Nora Aslan photographs specimens of various species preserved in natural history museums. On the ironic mirage of embalming, on that eternity of straw, cloth and plastic, is superimposed an other life suspended in time, the documentary life that photography grants, more illusory in this case still, because a simulacrum, an appearance has been photographed , the untamed wildlife solidified as a pure external form, as if photography were a new form of taxidermy.

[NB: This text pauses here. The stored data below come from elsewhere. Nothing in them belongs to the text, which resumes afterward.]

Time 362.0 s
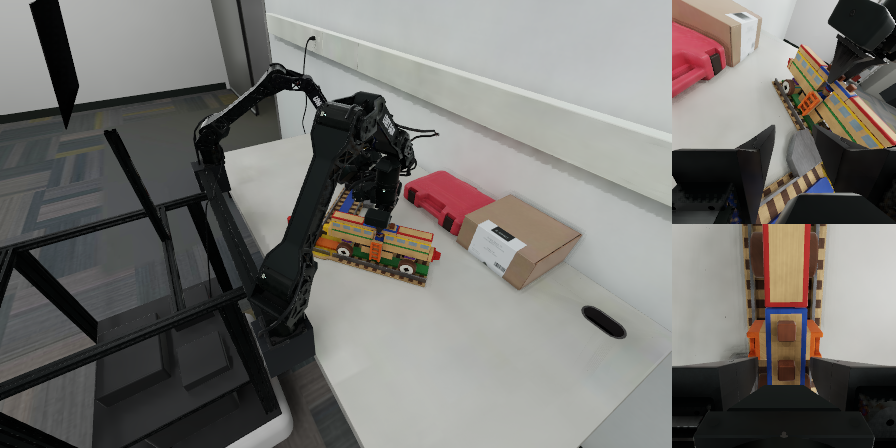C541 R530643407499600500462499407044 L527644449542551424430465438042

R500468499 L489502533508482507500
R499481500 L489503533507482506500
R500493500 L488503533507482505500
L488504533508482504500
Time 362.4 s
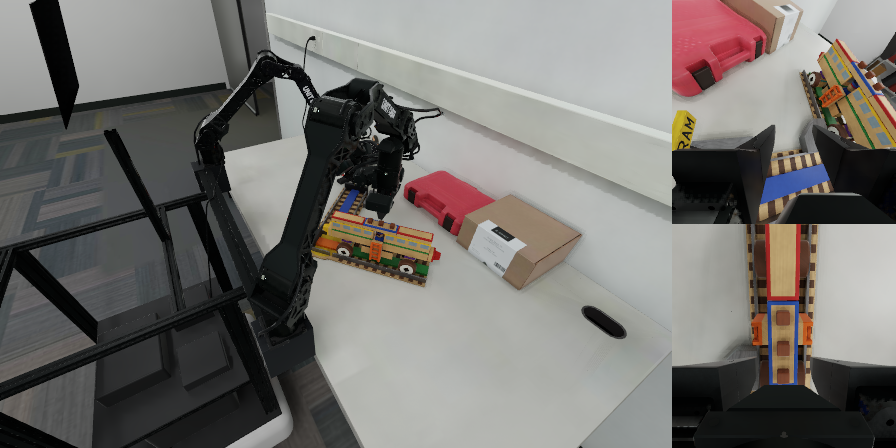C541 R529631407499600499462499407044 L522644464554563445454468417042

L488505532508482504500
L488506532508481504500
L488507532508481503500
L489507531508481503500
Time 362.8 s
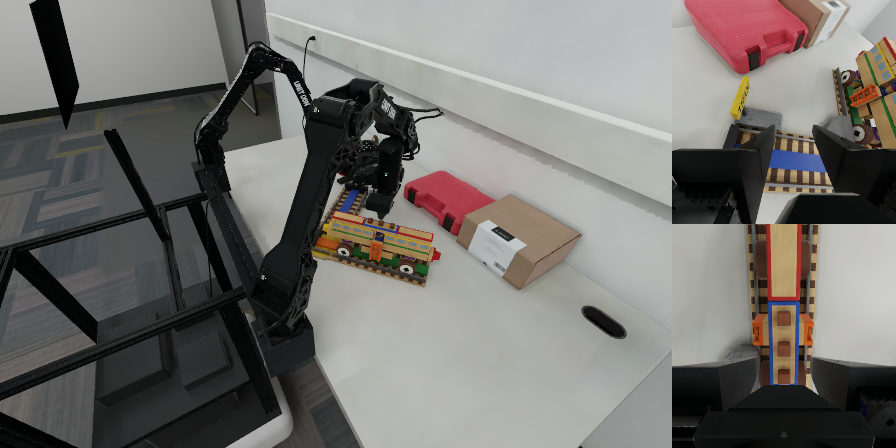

But the quarry in which Aslan drinks for the casting of the acting fauna that will star in his mysterious scenes is wider and more diverse.

It includes the palpitation of the animal portrayed live, the ornamental backgrounds very selectively extracted from the artist's bibliophile collection, the diorama register - one of Aslan's sources of inspiration for the general staging of the exhibition - of wallpapers that oscillate between decorative fantasy and gobelin, with details of pictures. And also appropriations of ‟domesticated natures: nurseries, gardens, and garden fragments of paintings from the 18th century”, in his own words.


But this enumeration is misleading. And unfair. It may lead to believe that we are in the presence of a mere archivist game, of a simple accumulation of images loaded with empathy about to be subsumed in a modest scrapbook or, worse, in the typical gallery of various formats with melancholic allegories to which sometimes zoological iconography is very prone. Nothing is further from what happens here.


A peacock receives visitors from their backs, walking at ease although inside an indefinable two-dimensional redoubt. A corporeal teddy bear looks at us with his eyes like buttons. They are the poetic extremes, or perhaps the essential, secret key, of the remarkable programmatic unity from which an illusionist Aslan regisseur will impose on the most recognizable element the other face of a new dramatic quality, an unusual expressiveness. One by one subtle arts and combinatorial skills are exhibited to extinguish any suspicion of exoticism and spread into the rigorous, ambiguous territory where the strange, the unexpected, the disturbing, that which bothers with blows of uncertainty, insists on being bizarrely familiar.


With the passion of a portraitist, the heart of a zoologist, the patience of a poacher and the imagination of a mischievous creature, Aslan does not resist for a minute the imperturbable temptation to orchestrate, with a humor not without dark flavors, this tremulous atonality of skulls, antlers , claws threatening or peeled to the bone, coarse or sensual fur, beaks, legs, feathers and fangs, which ring and resonate, enter and leave the scene in the middle of spaces, frames, areas and perspectives, findings of such a maniacal setting in its precision as a tightrope walk in artifice.


Through traditional collage, where it is cut and pasted manually, and its correlate of digital editing, counterpoint, superposition and transparency, in compositions so dynamic as to disjoint even the most balanced structures, Aslan rehearses this kind of anomalous version of some lost cabinet of wonders to put together his kaleidoscopic rhapsody of atavistic daydreams, of indescribable fables, hermetic episodes and expansive metaphors.

Edurado Stupía

Gachi Prieto. Buenos Aires, Argentina.